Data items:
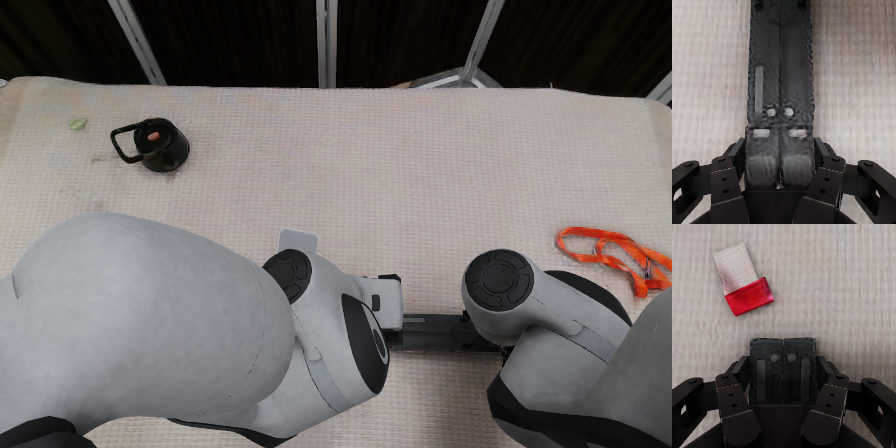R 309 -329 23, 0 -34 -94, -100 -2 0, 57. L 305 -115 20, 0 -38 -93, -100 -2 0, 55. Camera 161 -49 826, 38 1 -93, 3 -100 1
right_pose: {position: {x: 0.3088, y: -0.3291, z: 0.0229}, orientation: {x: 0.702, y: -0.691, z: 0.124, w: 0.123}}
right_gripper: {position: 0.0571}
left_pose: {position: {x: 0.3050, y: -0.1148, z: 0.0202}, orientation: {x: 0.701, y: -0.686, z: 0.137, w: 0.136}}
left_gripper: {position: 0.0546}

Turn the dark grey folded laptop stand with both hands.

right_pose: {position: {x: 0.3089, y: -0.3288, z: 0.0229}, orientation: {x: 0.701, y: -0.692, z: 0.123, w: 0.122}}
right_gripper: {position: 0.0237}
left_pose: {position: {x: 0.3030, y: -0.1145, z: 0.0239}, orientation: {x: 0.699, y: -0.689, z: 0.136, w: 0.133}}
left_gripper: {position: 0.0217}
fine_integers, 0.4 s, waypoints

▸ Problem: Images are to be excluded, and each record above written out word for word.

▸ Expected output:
R 309 -329 23, 0 -34 -94, -100 -2 0, 57. L 305 -115 20, 0 -38 -93, -100 -2 0, 55. Camera 161 -49 826, 38 1 -93, 3 -100 1
right_pose: {position: {x: 0.3088, y: -0.3291, z: 0.0229}, orientation: {x: 0.702, y: -0.691, z: 0.124, w: 0.123}}
right_gripper: {position: 0.0571}
left_pose: {position: {x: 0.3050, y: -0.1148, z: 0.0202}, orientation: {x: 0.701, y: -0.686, z: 0.137, w: 0.136}}
left_gripper: {position: 0.0546}

Turn the dark grey folded laptop stand with both hands.

right_pose: {position: {x: 0.3089, y: -0.3288, z: 0.0229}, orientation: {x: 0.701, y: -0.692, z: 0.123, w: 0.122}}
right_gripper: {position: 0.0237}
left_pose: {position: {x: 0.3030, y: -0.1145, z: 0.0239}, orientation: {x: 0.699, y: -0.689, z: 0.136, w: 0.133}}
left_gripper: {position: 0.0217}
fine_integers, 0.4 s, waypoints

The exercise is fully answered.